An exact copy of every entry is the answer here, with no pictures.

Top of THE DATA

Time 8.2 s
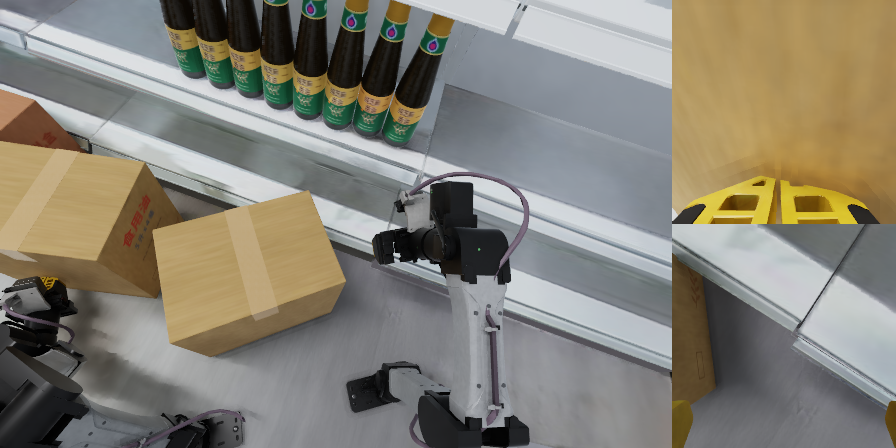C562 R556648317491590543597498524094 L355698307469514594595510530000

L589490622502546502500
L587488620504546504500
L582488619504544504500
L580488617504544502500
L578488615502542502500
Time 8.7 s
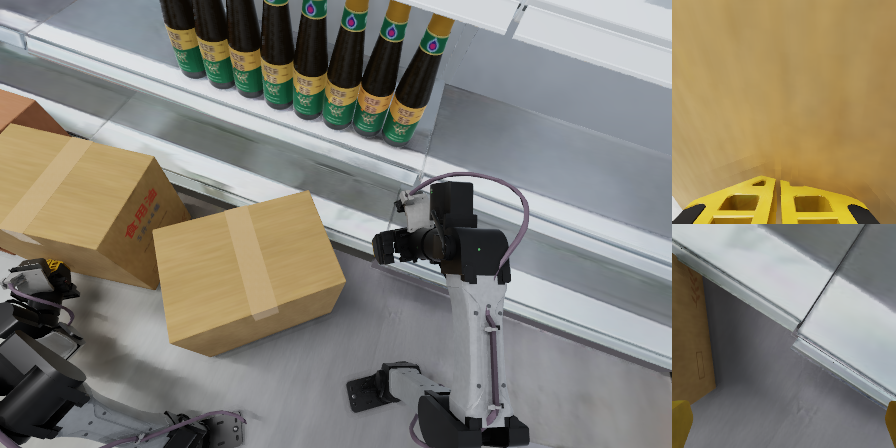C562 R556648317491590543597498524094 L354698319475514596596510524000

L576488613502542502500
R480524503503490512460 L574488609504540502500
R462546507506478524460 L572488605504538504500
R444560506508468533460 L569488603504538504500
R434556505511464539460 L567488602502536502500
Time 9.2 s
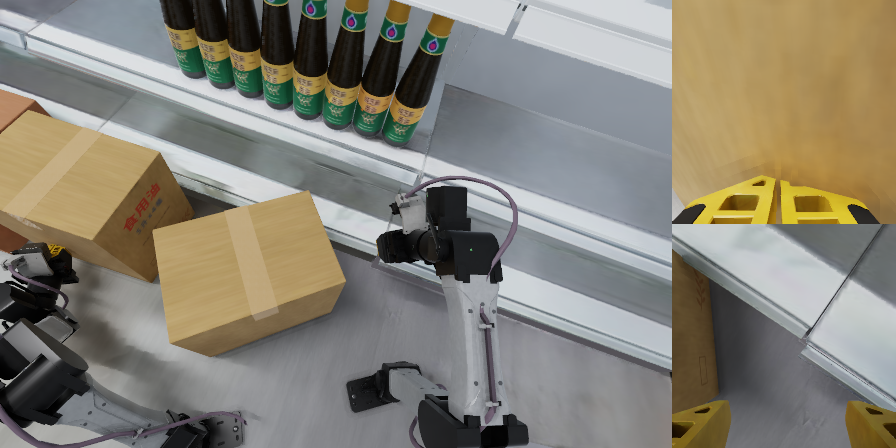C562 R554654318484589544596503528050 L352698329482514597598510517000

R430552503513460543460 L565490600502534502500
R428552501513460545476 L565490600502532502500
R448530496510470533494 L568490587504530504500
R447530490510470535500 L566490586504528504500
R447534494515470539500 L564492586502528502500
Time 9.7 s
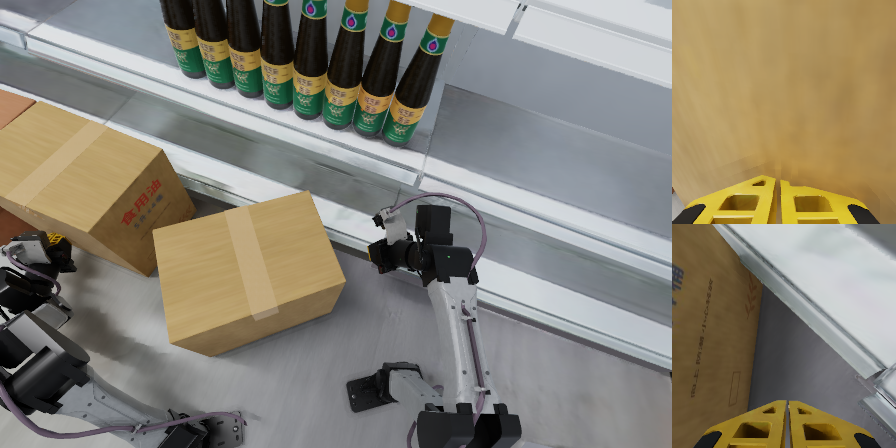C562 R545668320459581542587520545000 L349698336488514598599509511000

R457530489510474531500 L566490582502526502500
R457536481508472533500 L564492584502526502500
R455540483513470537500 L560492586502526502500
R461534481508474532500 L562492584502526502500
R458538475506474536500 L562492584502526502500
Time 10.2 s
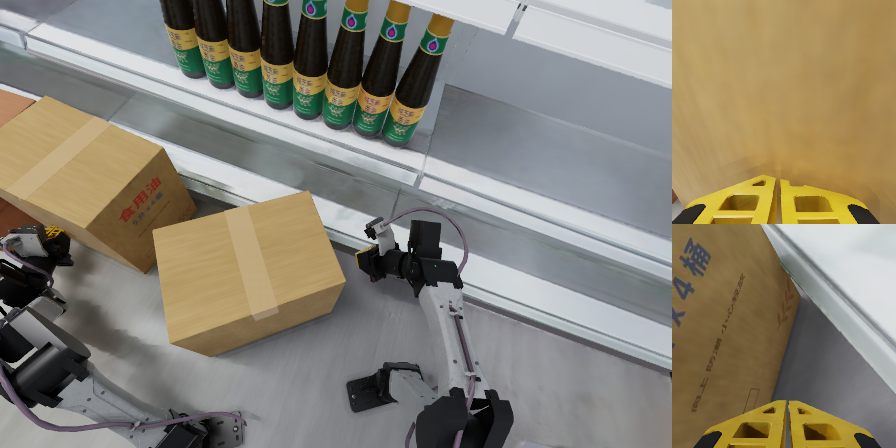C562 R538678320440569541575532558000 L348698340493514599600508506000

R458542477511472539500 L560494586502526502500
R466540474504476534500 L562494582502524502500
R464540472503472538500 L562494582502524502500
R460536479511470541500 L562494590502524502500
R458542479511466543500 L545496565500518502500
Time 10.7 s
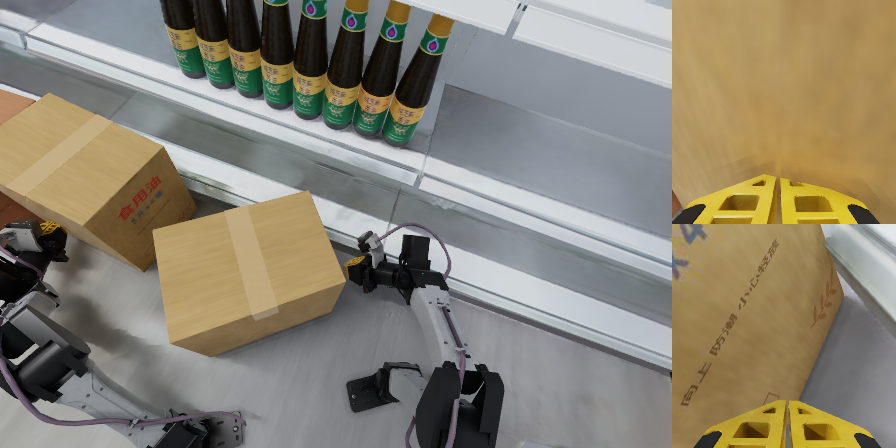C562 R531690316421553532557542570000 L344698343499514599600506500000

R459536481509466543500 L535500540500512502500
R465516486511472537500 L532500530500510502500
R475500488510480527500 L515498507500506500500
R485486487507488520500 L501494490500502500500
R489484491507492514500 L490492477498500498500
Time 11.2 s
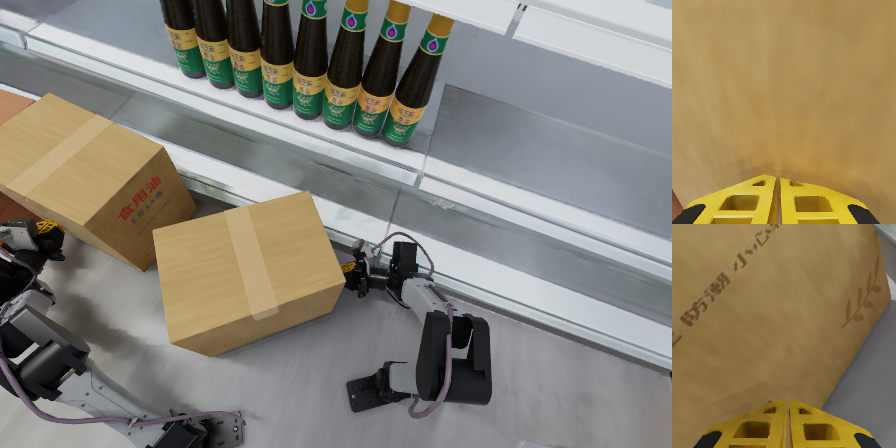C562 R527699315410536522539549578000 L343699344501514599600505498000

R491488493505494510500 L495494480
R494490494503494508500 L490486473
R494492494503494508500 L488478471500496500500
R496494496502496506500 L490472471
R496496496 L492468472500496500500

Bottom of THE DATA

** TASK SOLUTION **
Time 8.2 s
C562 R556648317491590543597498524094 L355698307469514594595510530000

L589490622502546502500
L587488620504546504500
L582488619504544504500
L580488617504544502500
L578488615502542502500
Time 8.7 s
C562 R556648317491590543597498524094 L354698319475514596596510524000

L576488613502542502500
R480524503503490512460 L574488609504540502500
R462546507506478524460 L572488605504538504500
R444560506508468533460 L569488603504538504500
R434556505511464539460 L567488602502536502500
Time 9.2 s
C562 R554654318484589544596503528050 L352698329482514597598510517000

R430552503513460543460 L565490600502534502500
R428552501513460545476 L565490600502532502500
R448530496510470533494 L568490587504530504500
R447530490510470535500 L566490586504528504500
R447534494515470539500 L564492586502528502500
Time 9.7 s
C562 R545668320459581542587520545000 L349698336488514598599509511000

R457530489510474531500 L566490582502526502500
R457536481508472533500 L564492584502526502500
R455540483513470537500 L560492586502526502500
R461534481508474532500 L562492584502526502500
R458538475506474536500 L562492584502526502500
Time 10.2 s
C562 R538678320440569541575532558000 L348698340493514599600508506000

R458542477511472539500 L560494586502526502500
R466540474504476534500 L562494582502524502500
R464540472503472538500 L562494582502524502500
R460536479511470541500 L562494590502524502500
R458542479511466543500 L545496565500518502500
Time 10.7 s
C562 R531690316421553532557542570000 L344698343499514599600506500000

R459536481509466543500 L535500540500512502500
R465516486511472537500 L532500530500510502500
R475500488510480527500 L515498507500506500500
R485486487507488520500 L501494490500502500500
R489484491507492514500 L490492477498500498500
Time 11.2 s
C562 R527699315410536522539549578000 L343699344501514599600505498000

R491488493505494510500 L495494480
R494490494503494508500 L490486473
R494492494503494508500 L488478471500496500500
R496494496502496506500 L490472471
R496496496 L492468472500496500500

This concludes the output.